C’est pour cette raison, que nous retenons les effectifs travaillant dans le secteur des
transports, le nombre d’emplois créés annuellement dans ce domaine et l’emploi total de
l’économie. Certes, les investissements dans les transports sont énormes, mais ils ne sont pas
répartis d’une manière égales. Ceci s’explique par les priorités dictées par les Plans de
Développement Economique et Social (PDES) depuis les années 1960 et les priorités des
Plans d’Aménagement des Territoires (PAT). La prise en compte des dépenses publiques de
chaque mode à part pose désormais des problèmes de multicolinéarité dans la modélisation6.
Aussi, nous retenons les dépenses totales du domaine des transports tous modes confondus.

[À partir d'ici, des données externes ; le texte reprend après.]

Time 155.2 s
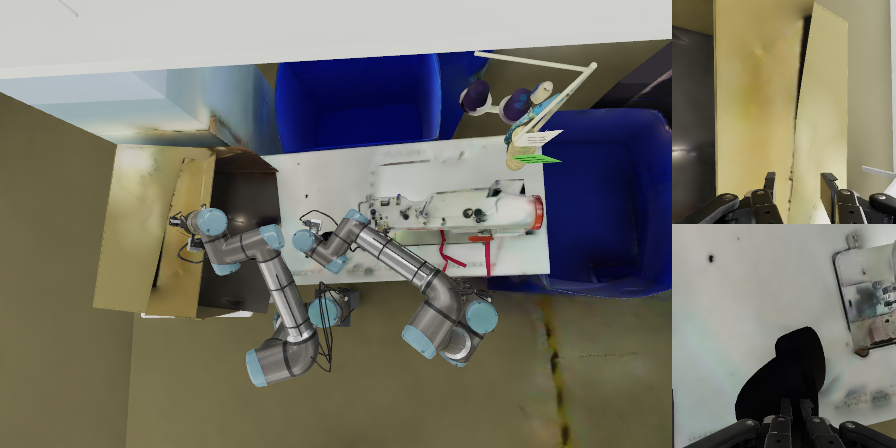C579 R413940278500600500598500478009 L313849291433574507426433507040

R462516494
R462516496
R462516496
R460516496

La restructuration de l’économie tunisienne au cours des années 1980 a changé
indirectement les logiques de la mobilité. En effet, le parcours moyen d’une tonne de
marchandises a connu une baisse depuis la fin des années 1980 alors que le parcours moyen
d’un voyageur a au contraire progressé depuis la même date (Harizi, 2007). Ce constat nous
conduit à penser à des effets de retour de la croissance économique et démographique sur les
politiques de transport.
1.2. Les variables retenues
L’étude des interactions entre le PIB, la population et les divers facteurs de croissance
relatifs au domaine des transports suppose l’existence d’une ou de plusieurs chaînes de
causalité entre les variables appartenant aux deux sphères. La croissance est désormais
représentée par le PIB, alors que l’ensemble des variables appartenant au transport peut
regrouper tous les facteurs s’articulant autour de ce domaine et pouvant, d’une part exercer un
effet direct ou indirect sur le développement de ce secteur, d’autre part contribuer à la
croissance économique et démographique.
Le trafic est une variable intéressante pour cette étude. Les changements des logiques de
mobilité nous amène à intégrer le trafic kilométrique des voyageurs et le trafic kilométrique
des marchandises. L’emploi du domaine de transport constitue à son tour une variable
pertinente appartenant à la fois aux deux sphères. Ainsi, nous considérons les variables
suivantes en logarithmes depuis 1962 :
- les dépenses totales relatives au domaine du transport (LDTDT) ;
- le nombre d’emplois créés dans le domaine du transport (LECDT) ;
- l’emploi total dans les transports, tous modes confondus (LEDT) ;
- l’emploi total dans l’économie (LETE) ;
- le trafic kilométrique des voyageurs (LTKV) ;
- le trafic kilométrique des marchandises (LTKM) ;
- la population totale (LPOP) ;
- la croissance économique, évaluée par le PIB (LPIB).
6Ceci est dû à la simple raison que la somme des dépenses par mode (aérien, routier, ferroviaire, maritime et
télécommunications) est égale aux dépenses totales du domaine de transport.